The Ottawa Waterworks Building is a historic waterworks in eastern Ottawa, Ohio, United States. Built in 1904,[1] it is Putnam County's oldest water pumping facility; as the first significant water-related public works project in Ottawa, it enabled the creation of a municipal water system in the village. In its earliest years, the waterworks sheltered equipment used to pump water from municipal wells.[2]
A single-story structure,[2] the Ottawa Waterworks Building is a brick structure, nine bays wide, which rests on a stone foundation. Protected by a roof of ceramic tiles, the building is decorated with stone and wooden elements.[3] The Waterworks Building served as Ottawa's primary water pumping facility for approximately seventy years, remaining active until a new waterworks was completed in the mid-1970s.
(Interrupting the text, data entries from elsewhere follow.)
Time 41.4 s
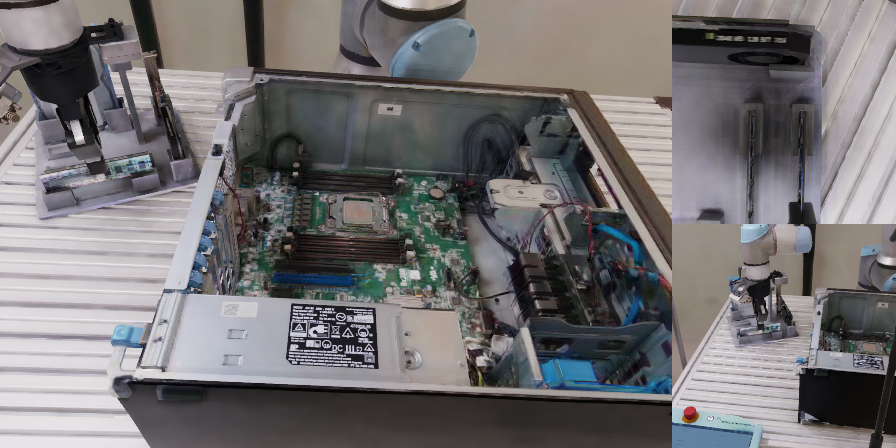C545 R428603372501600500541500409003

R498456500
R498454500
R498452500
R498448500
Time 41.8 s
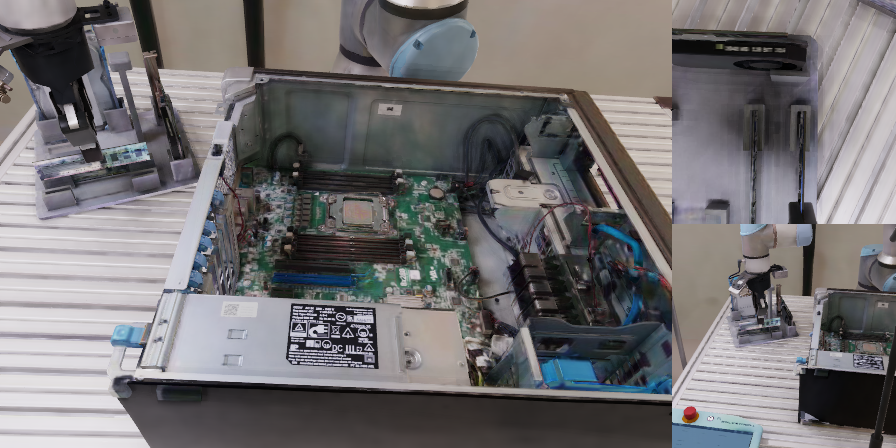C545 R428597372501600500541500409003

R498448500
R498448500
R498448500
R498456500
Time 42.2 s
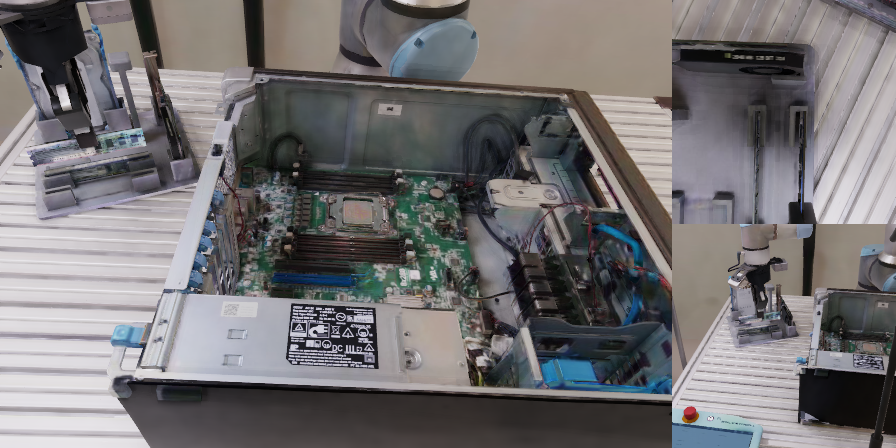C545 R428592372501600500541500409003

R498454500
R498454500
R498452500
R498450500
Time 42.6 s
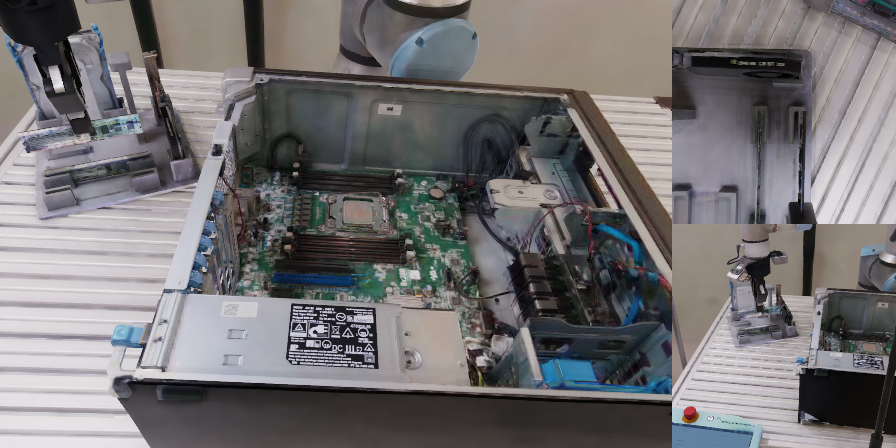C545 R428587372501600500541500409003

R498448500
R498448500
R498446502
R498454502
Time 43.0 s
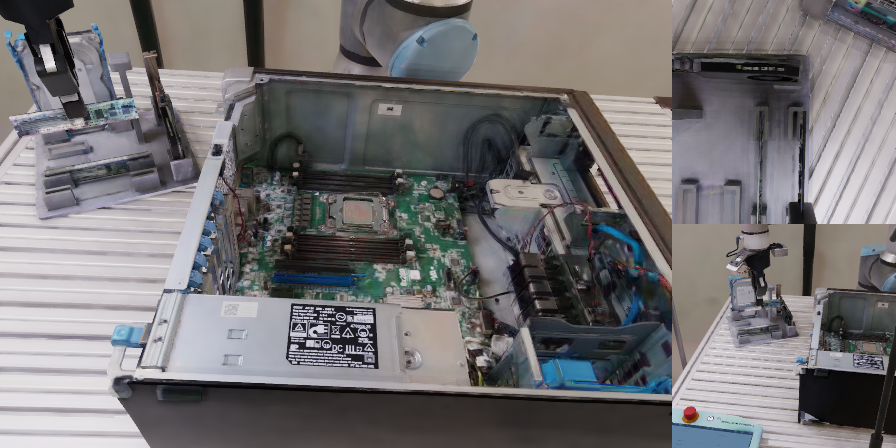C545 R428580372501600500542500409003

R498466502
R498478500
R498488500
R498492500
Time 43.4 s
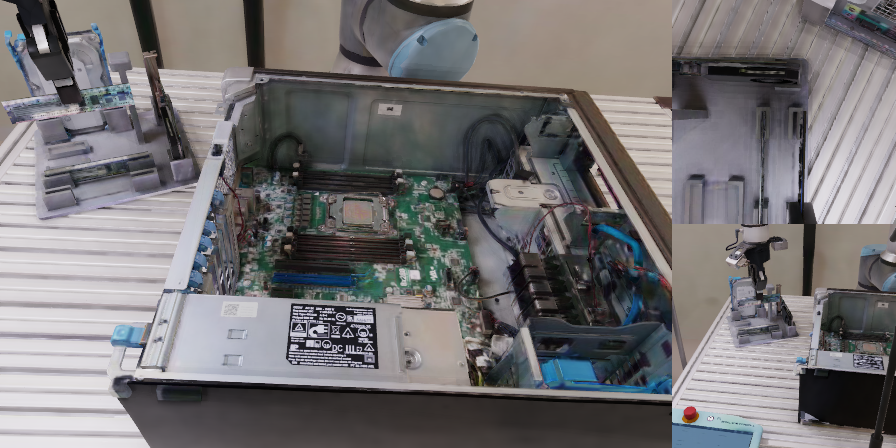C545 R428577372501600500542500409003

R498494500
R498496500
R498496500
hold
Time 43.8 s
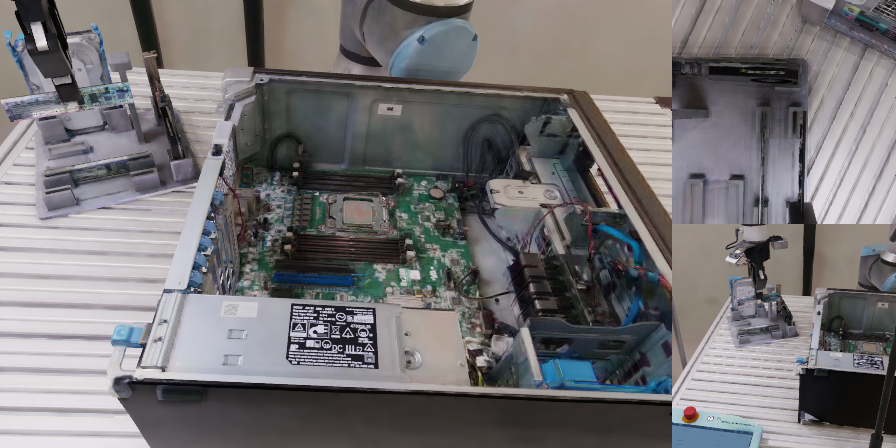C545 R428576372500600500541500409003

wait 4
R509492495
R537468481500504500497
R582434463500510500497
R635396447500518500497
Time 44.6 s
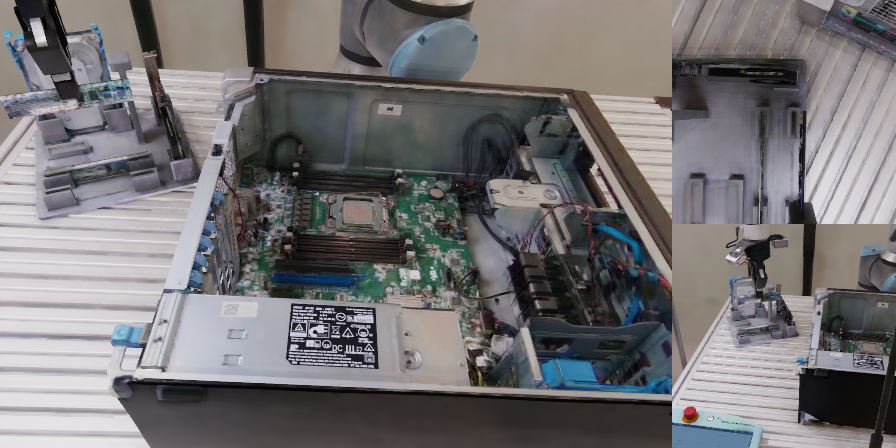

Since that time, it has been used as storage for equipment and spare machinery for the water system.[2]
In 1976, the Ottawa Waterworks Building was listed on the National Register of Historic Places.[1] It qualified for inclusion both because of its architecture and because of its place in local history:[3] it was deemed a fine example of a local public works building, and its role as the area's first water pumping station has made it a leading example of the development of early twentieth-century Putnam County.[2] Today, the Waterworks Building lies in a municipal park.[4]